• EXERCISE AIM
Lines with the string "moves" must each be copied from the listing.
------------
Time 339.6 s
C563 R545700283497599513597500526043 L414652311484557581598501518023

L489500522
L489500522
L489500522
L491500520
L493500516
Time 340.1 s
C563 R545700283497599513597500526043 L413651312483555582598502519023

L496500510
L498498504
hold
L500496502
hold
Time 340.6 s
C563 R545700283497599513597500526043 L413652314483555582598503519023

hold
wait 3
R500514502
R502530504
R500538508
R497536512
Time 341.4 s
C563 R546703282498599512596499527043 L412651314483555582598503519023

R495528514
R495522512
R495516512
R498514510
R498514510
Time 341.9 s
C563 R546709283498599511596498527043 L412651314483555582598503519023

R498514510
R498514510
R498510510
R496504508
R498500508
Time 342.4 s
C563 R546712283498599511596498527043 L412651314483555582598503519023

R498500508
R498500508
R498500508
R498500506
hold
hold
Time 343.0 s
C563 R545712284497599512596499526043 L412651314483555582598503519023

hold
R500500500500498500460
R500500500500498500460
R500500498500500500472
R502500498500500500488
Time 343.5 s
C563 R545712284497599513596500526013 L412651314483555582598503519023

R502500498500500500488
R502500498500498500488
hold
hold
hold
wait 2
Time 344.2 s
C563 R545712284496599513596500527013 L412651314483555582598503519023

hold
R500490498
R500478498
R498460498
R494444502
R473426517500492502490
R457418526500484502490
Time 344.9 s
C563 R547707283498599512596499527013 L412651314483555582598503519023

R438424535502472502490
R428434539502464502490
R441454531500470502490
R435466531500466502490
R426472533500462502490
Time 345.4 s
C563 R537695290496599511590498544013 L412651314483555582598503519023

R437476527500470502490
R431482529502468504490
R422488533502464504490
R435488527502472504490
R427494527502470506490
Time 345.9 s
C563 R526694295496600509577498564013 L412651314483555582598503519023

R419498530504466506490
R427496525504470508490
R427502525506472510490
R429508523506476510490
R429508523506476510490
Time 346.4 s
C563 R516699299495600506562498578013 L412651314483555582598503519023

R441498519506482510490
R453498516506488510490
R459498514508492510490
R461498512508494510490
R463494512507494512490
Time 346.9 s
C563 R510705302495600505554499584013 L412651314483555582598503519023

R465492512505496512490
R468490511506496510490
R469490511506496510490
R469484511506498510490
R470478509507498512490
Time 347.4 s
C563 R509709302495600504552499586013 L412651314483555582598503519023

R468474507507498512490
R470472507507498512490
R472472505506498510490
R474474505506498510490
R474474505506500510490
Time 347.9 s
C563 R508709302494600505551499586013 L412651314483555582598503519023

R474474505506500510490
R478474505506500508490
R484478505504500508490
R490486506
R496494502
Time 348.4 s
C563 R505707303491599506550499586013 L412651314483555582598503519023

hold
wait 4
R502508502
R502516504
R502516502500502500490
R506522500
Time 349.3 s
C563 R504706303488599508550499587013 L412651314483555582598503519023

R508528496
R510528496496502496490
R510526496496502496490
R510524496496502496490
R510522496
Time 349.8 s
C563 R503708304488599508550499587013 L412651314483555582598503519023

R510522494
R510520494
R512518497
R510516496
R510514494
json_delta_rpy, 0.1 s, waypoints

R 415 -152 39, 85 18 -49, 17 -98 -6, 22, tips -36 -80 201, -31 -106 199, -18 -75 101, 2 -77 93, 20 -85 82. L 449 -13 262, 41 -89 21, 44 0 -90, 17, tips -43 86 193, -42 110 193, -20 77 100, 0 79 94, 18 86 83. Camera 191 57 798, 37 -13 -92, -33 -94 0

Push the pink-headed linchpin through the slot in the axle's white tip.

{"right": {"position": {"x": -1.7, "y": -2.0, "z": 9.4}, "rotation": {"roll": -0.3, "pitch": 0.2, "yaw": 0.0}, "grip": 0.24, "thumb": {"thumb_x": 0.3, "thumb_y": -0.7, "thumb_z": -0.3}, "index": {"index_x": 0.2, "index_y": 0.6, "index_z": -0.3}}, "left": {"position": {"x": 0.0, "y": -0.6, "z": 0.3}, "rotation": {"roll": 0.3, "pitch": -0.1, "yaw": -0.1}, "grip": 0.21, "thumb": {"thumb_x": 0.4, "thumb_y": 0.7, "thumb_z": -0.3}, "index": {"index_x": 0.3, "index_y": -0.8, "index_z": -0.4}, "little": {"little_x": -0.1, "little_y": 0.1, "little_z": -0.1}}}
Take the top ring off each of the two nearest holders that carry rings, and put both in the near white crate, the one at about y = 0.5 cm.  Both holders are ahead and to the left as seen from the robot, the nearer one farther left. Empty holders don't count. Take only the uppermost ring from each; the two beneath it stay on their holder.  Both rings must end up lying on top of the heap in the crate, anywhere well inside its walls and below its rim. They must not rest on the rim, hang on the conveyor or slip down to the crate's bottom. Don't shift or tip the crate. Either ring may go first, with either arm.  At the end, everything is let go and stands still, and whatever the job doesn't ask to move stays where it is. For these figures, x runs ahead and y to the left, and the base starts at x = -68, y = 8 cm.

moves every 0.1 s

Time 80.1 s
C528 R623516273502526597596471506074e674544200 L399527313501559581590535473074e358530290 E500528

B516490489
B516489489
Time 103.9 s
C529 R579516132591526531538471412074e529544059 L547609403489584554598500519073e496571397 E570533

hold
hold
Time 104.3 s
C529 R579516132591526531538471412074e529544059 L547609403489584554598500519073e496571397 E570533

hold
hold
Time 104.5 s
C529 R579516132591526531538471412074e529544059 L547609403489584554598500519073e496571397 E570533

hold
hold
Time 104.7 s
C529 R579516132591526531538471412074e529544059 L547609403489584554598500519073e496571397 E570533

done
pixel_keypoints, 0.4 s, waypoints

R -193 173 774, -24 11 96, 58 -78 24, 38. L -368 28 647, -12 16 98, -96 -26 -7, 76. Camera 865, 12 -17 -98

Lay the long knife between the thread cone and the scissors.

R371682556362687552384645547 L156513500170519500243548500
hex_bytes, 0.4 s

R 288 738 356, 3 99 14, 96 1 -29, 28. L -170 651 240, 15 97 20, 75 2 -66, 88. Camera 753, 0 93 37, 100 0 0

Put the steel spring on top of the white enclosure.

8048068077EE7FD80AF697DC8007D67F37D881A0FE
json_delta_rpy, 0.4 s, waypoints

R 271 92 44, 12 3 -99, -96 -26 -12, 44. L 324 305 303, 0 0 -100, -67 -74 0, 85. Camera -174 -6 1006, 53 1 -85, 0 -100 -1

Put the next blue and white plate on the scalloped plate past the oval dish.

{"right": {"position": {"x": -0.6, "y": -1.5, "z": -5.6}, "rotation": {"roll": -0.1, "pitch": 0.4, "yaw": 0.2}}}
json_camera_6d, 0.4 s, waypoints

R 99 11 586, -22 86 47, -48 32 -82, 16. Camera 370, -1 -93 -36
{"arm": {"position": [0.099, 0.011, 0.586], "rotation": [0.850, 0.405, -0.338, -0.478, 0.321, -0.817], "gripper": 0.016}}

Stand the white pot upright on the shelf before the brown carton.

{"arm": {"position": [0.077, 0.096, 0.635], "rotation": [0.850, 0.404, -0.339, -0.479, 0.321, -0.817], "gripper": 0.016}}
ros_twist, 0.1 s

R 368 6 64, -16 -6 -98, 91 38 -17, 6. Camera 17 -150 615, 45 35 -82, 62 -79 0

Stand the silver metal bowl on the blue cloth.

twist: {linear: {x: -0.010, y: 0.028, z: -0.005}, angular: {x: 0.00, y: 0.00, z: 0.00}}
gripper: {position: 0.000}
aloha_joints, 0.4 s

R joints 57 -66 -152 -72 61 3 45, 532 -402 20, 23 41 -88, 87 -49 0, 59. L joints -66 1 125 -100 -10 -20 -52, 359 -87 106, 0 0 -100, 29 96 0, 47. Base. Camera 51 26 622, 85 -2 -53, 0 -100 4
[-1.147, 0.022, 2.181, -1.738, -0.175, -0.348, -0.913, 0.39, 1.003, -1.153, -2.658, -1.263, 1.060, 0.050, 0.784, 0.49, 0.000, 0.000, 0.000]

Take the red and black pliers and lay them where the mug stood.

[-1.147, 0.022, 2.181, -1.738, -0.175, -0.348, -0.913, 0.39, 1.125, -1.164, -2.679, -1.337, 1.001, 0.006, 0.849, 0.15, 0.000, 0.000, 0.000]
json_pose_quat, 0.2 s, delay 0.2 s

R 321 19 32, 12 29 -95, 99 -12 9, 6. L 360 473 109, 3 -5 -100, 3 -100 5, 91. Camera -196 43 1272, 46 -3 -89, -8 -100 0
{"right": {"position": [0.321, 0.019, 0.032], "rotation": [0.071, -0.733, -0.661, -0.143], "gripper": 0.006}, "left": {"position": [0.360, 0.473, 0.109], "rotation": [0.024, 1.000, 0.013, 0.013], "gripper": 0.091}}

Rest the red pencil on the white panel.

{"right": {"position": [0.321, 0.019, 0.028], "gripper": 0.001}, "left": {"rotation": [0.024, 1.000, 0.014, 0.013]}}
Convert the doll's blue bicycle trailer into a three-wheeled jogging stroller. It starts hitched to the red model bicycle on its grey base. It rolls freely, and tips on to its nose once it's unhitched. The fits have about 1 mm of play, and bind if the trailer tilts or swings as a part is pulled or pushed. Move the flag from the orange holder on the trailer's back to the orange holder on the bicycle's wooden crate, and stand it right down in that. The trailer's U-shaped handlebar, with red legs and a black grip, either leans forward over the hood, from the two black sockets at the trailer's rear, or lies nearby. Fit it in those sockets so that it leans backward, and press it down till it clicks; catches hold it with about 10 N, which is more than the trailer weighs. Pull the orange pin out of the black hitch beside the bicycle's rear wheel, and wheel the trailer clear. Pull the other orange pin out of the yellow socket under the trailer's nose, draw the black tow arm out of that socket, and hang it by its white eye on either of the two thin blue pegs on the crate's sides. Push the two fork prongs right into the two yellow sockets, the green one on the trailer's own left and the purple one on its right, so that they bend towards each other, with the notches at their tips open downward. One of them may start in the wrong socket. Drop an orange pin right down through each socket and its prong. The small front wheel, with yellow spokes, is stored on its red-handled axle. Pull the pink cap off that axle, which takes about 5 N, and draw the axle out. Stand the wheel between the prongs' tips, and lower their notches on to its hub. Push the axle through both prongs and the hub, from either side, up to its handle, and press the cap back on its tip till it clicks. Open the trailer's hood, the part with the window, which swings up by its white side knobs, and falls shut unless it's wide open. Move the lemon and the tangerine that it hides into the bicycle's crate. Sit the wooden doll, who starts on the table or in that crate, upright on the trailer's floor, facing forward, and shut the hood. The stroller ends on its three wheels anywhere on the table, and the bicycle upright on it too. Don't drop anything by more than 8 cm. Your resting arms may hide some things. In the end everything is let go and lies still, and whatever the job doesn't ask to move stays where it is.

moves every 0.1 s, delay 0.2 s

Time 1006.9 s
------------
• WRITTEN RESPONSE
moves every 0.1 s
moves every 0.1 s, delay 0.2 s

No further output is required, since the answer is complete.